Oct 21 14:08:59:004 [main, trellis] Reason:
Oct 21 14:08:59:004 [main, trellis] com.ca.trellis.spi.deployment.DeploymentException: Referenced object identified by 'tnt2-ds' did not existPlease fix your configuration
Oct 21 14:08:59:980 [main, trellis] Caught exception while trying to start Trellis. The probe should be responsive, but Trellis isn't
Oct 21 14:08:59:980 [main, trellis] java.lang.IllegalStateException: org.springframework.context.annotation.AnnotationConfigApplicationContext@e4f8592 has not been refreshed yet
So to test, I started up the data_engine probe on the Secondary, as it appears to be a requirement per the documentation, and the trellis looks better, with the exception of the ACE probe, which I am not sure if it is required for the sdgtw:
Oct 21 14:51:17:308 [main, trellis] Creating Shift Context
Oct 21 14:51:17:376 [main, trellis] Registering service: class com.nimsoft.events.nas.NasAlarmServiceImpl
Oct 21 14:51:18:272 [main, trellis] Creating Shift Context
Oct 21 14:51:18:273 [main, trellis] Registering service: class com.ca.uim.services.ugs.DefaultGroupService
Oct 21 14:51:18:273 [main, trellis] Registering service: class com.ca.uim.tnt2.services.DefaultLegacyGroupService
Oct 21 14:51:18:273 [main, trellis] Registering service: class com.ca.uim.ugs.metadata.FlywayMigrationService
Oct 21 14:51:18:273 [main, trellis] Registering service: class com.ca.uim.tnt2.services.DefaultComputerSystemService
Oct 21 14:51:18:273 [main, trellis] Registering service: class com.ca.uim.tnt2.services.DefaultConfigurationItemService
Oct 21 14:51:18:925 [taskScheduler-1, trellis] ACE could not be located. Not configuring
Oct 21 14:51:19:120 [main, trellis] ****************[ Starting ]****************
Oct 21 14:51:19:120 [main, trellis] 2.01
Oct 21 14:51:23:748 [main, trellis] Failed to contact ACE. Configuration
After 'Resolving' a ticket within ServiceNow, I am now getting a different alert in the trace log of the sdgtw...it appears to be ignoring it now:
Oct 21 14:30:18:368 [ServiceNow, sdgtw] responseCode :: [200] response messege :: [OK]

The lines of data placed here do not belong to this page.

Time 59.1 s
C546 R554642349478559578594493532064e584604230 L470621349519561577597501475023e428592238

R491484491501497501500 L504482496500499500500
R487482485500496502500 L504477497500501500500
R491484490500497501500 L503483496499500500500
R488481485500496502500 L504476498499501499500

Oct 21 14:30:18:375 [ServiceNow, sdgtw] Incident found for closing [com.ca.integration.normalization.omodel.Incident@14982fb2]

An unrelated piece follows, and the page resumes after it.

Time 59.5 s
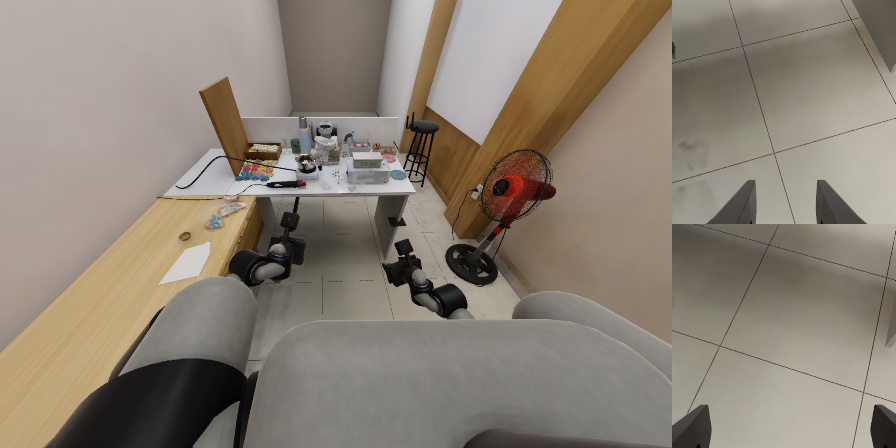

Oct 21 14:30:18:375 [ServiceNow, sdgtw] Completed executing the filter. Number of records returned - 1
Oct 21 14:30:18:375 [ServiceNow, sdgtw] Ignoring the incidentId '198d782ddb992b80995a791c8c961905' as it is not associated with any Alarm.

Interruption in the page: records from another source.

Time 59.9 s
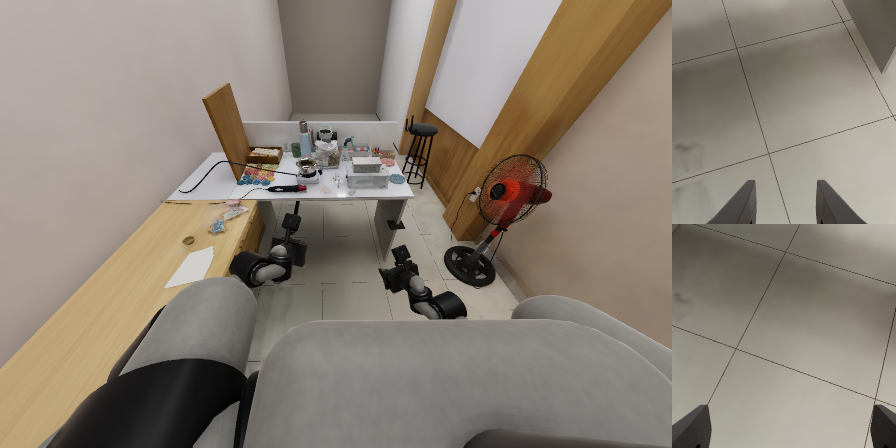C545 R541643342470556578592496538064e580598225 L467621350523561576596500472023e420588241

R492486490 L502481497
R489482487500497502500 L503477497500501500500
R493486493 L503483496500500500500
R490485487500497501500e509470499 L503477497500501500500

But the thing is, there is an Alarm, with that id, in the console. Not sure why it is ignoring it.
...and now the trellis probe is kicking out some more interesting log messages, its repeating this:
Oct 21 14:58:57:579 [attach_socket, trellis] Dispatcher caught unchecked service exception. This could be normal behavior, but you may want to examine it anyway
Additionally...while comparing the production Trellis to test Trellis...both of them receive the "ACE could not be located. Not configuring". But the prod Trellis, receives the "Failed to contact ACE". So I looked at the ACE logs for both prod and test, and they both have:
Oct 21 15:11:24:679 ERROR [attach_socket, com.nimsoft.nimbus.NimServerSession] Exception in NimServerSessionThread.run. Closing session.
Oct 21 15:11:24:680 ERROR [attach_socket, com.nimsoft.nimbus.NimServerSession] (2) communication error, Error when trying to send on session (S) com.nimsoft.nimbus.NimServerSession(Socket[addr=/10.240.135.14,port=56388,localport=48033]): Software caused connection abort: socket write error
...I decided to restart the ACE probe, cause why not...and only the production Trellis received the following:
Oct 21 15:05:41:368 [attach_socket, trellis] An exception occurred while processing a message from Socket[addr=/10.240.135.14,port=56171,localport=48043].
Oct 21 15:05:41:368 [attach_socket, trellis] (120) Callback error, Exception in callback for public void com.ca.trellis.shift.core.TrellisDispatchCoordinator.dispatch(com.nimsoft.nimbus.NimSession,com.nimsoft.nimbus.PDS) throws com.nimsoft.nimbus.NimException: No qualifying bean of type [com.ca.trellis.shift.core.ShiftDispatcher] is defined: No qualifying bean of type [com.ca.trellis.shift.core.ShiftDispatcher] is defined
Looks like we have circled back around to this 'dispatcher'. Does anyone have any insight on this one?